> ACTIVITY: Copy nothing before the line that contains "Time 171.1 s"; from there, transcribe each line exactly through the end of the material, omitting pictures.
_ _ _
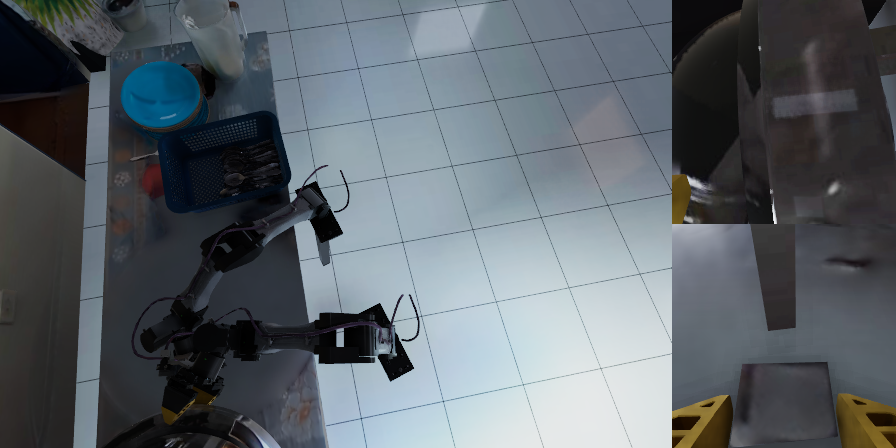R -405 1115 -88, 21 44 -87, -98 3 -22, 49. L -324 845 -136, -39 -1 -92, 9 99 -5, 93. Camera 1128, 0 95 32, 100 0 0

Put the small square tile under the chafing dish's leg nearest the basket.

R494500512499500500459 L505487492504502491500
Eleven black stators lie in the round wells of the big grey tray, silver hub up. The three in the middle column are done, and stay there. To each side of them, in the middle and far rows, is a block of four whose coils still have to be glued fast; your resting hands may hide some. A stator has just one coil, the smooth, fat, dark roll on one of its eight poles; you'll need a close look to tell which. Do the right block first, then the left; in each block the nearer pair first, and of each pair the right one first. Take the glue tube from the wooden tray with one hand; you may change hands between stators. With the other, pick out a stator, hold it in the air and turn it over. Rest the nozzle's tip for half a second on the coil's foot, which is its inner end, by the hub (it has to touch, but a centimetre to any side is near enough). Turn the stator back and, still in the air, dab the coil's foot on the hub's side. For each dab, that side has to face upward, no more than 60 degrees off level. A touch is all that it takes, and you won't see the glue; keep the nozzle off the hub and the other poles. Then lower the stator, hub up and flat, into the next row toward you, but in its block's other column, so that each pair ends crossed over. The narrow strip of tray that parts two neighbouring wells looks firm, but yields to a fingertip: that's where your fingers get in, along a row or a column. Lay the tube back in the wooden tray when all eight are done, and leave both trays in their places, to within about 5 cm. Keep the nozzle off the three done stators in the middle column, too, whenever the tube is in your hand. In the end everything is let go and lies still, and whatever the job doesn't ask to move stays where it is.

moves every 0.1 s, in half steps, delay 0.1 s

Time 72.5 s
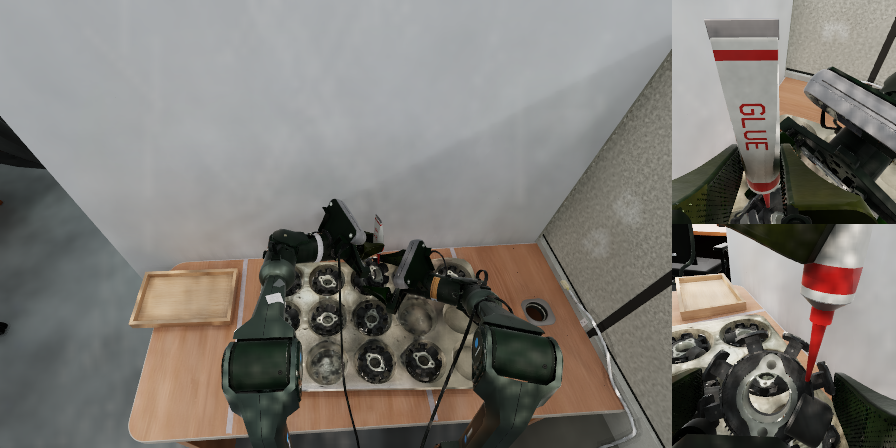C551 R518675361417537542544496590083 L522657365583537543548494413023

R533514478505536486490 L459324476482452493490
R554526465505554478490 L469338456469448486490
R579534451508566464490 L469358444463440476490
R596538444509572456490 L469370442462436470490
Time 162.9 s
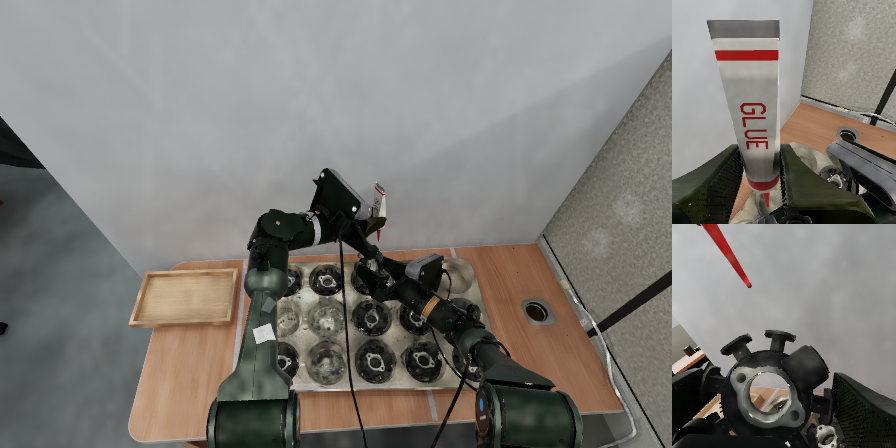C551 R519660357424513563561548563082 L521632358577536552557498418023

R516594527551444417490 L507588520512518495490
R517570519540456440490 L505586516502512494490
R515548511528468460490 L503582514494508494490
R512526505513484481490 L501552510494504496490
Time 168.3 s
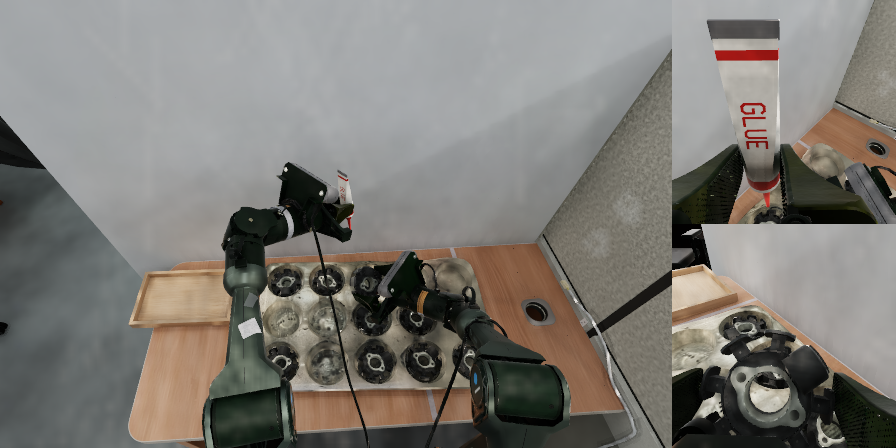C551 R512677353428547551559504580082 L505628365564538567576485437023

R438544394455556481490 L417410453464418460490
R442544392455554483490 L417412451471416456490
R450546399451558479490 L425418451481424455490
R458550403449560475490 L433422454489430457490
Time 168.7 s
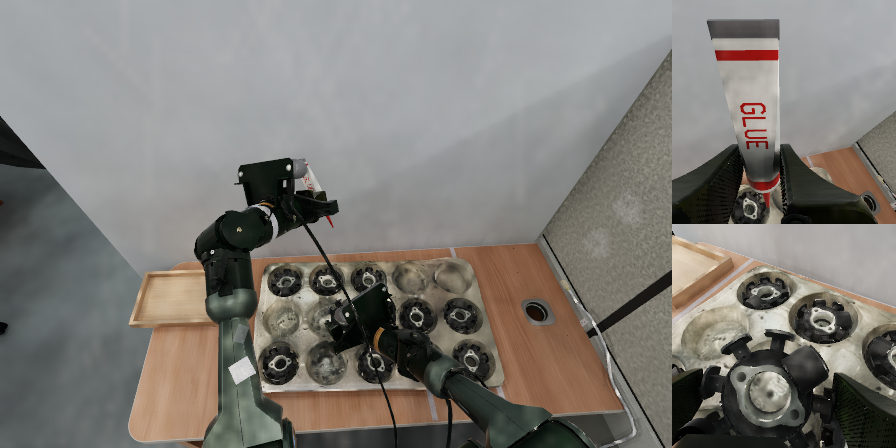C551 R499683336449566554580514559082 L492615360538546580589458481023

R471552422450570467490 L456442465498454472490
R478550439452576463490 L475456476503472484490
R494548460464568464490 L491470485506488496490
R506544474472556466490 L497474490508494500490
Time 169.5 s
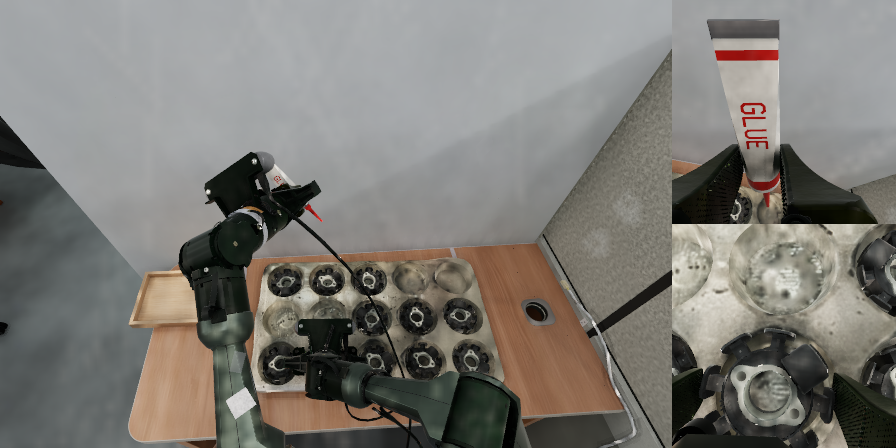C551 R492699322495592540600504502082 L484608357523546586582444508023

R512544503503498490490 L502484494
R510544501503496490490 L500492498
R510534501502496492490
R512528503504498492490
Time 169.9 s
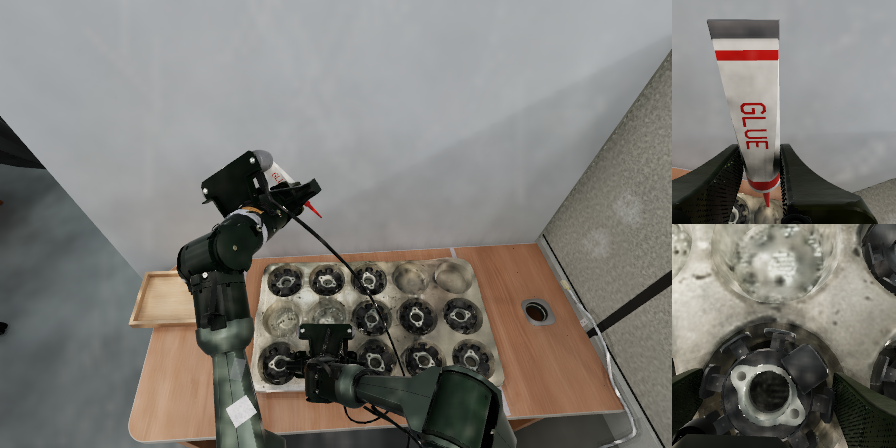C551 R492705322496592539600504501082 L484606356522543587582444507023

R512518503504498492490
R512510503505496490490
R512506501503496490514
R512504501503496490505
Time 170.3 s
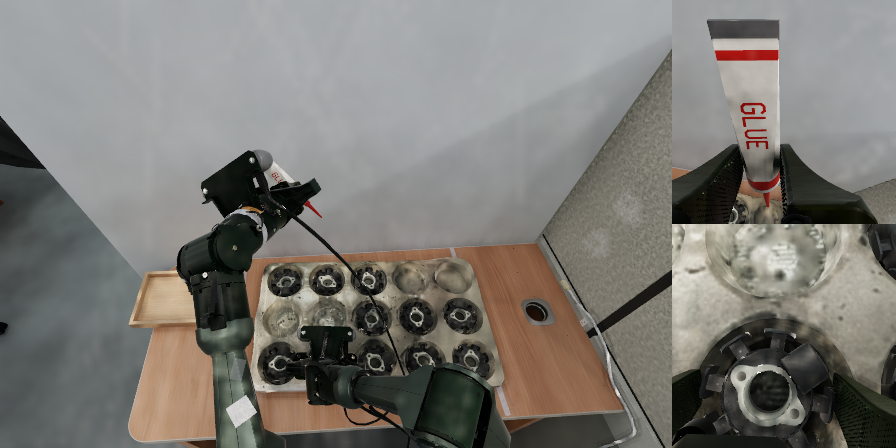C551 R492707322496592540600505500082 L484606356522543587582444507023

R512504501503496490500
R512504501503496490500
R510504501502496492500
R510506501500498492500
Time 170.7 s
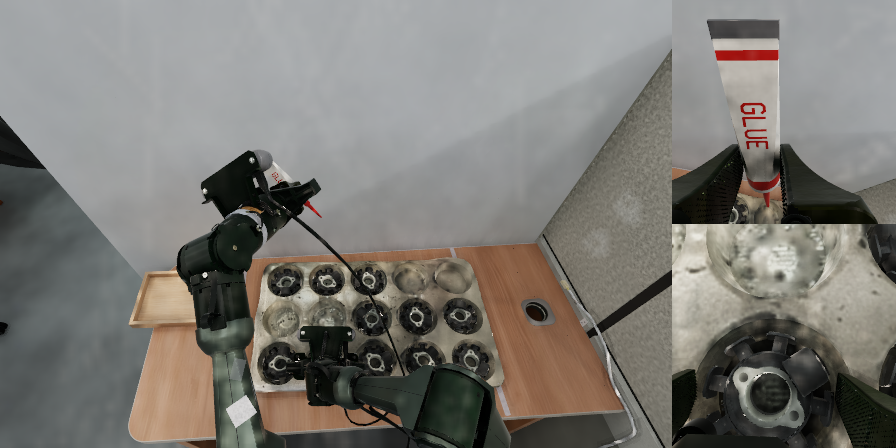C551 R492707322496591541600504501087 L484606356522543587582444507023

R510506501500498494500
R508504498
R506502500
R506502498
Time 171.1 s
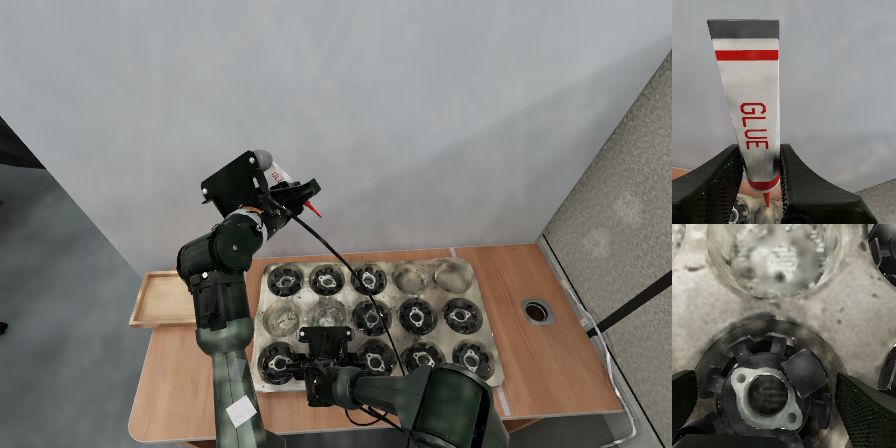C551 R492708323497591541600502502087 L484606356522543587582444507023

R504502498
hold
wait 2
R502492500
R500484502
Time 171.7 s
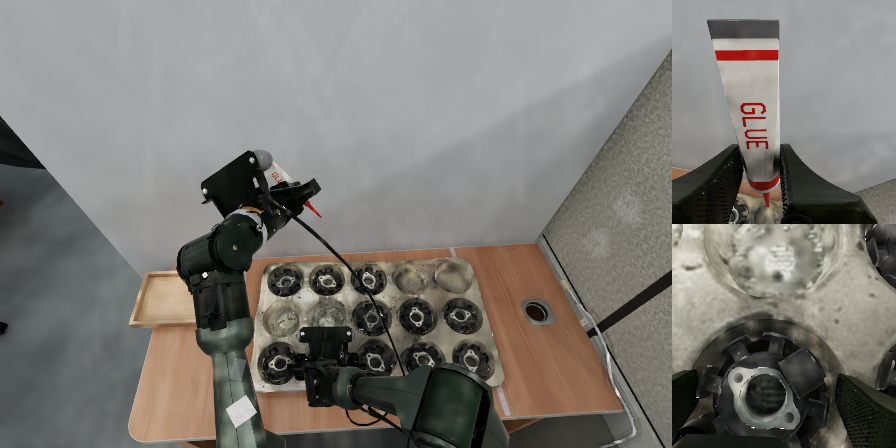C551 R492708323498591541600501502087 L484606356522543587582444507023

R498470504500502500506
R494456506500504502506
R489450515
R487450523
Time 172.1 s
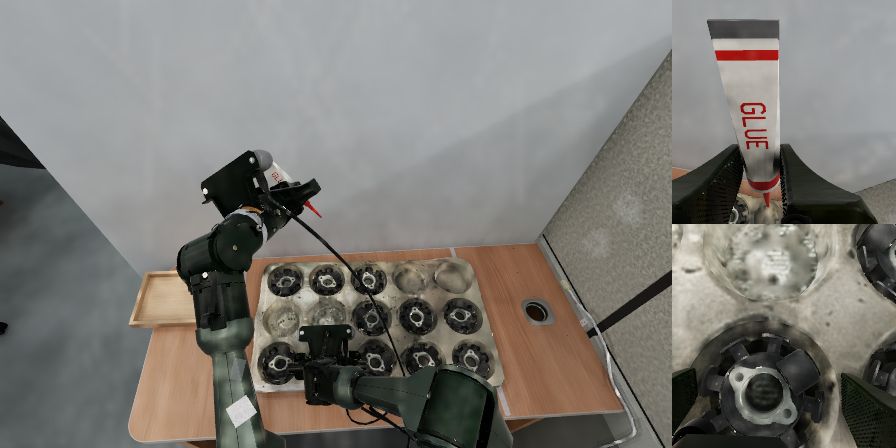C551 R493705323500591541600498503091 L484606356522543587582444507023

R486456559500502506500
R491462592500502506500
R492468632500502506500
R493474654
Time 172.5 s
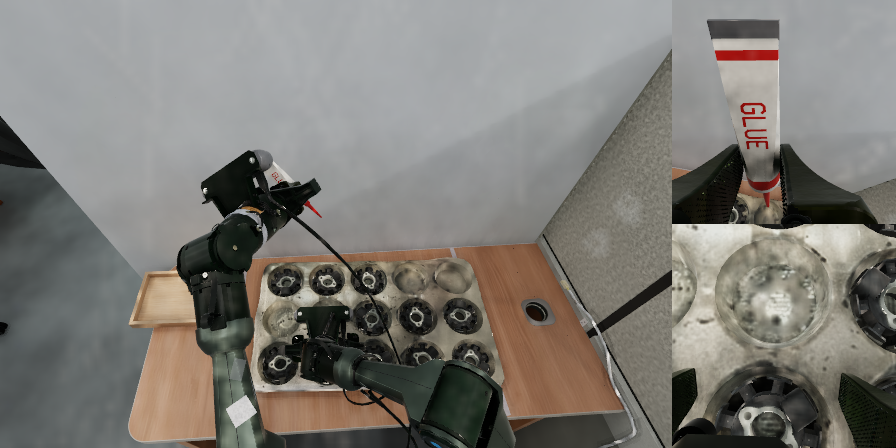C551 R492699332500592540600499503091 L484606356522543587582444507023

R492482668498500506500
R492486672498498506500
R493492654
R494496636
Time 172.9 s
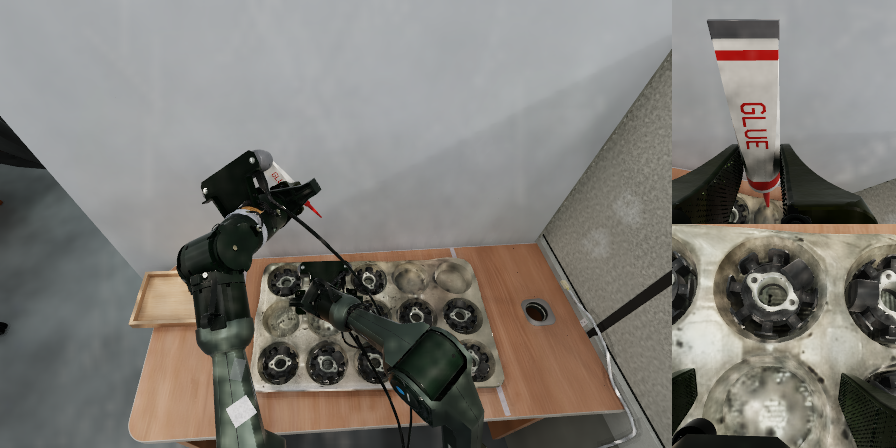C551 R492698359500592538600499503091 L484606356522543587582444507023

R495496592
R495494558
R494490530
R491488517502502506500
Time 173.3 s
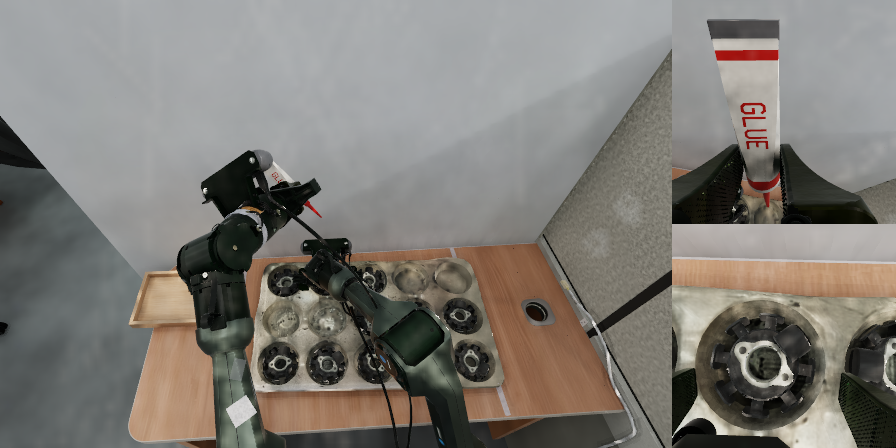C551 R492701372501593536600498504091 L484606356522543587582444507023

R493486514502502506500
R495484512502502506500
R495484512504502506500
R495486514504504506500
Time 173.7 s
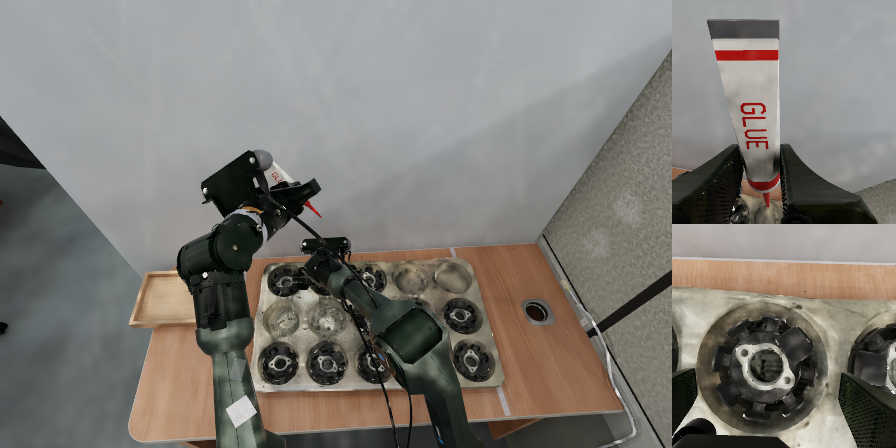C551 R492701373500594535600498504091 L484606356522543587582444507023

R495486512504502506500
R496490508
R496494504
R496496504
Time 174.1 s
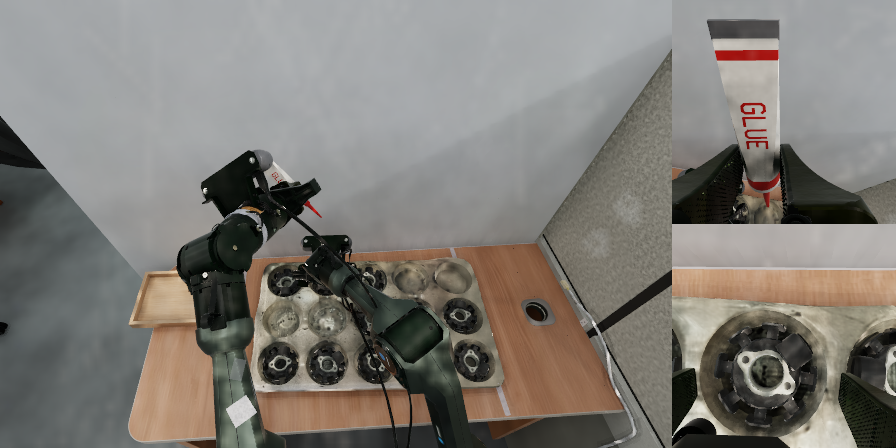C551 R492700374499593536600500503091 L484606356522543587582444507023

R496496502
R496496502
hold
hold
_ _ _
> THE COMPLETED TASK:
Time 171.1 s
C551 R492708323497591541600502502087 L484606356522543587582444507023

R504502498
hold
wait 2
R502492500
R500484502
Time 171.7 s
C551 R492708323498591541600501502087 L484606356522543587582444507023

R498470504500502500506
R494456506500504502506
R489450515
R487450523
Time 172.1 s
C551 R493705323500591541600498503091 L484606356522543587582444507023

R486456559500502506500
R491462592500502506500
R492468632500502506500
R493474654
Time 172.5 s
C551 R492699332500592540600499503091 L484606356522543587582444507023

R492482668498500506500
R492486672498498506500
R493492654
R494496636
Time 172.9 s
C551 R492698359500592538600499503091 L484606356522543587582444507023

R495496592
R495494558
R494490530
R491488517502502506500
Time 173.3 s
C551 R492701372501593536600498504091 L484606356522543587582444507023

R493486514502502506500
R495484512502502506500
R495484512504502506500
R495486514504504506500
Time 173.7 s
C551 R492701373500594535600498504091 L484606356522543587582444507023

R495486512504502506500
R496490508
R496494504
R496496504
Time 174.1 s
C551 R492700374499593536600500503091 L484606356522543587582444507023

R496496502
R496496502
hold
hold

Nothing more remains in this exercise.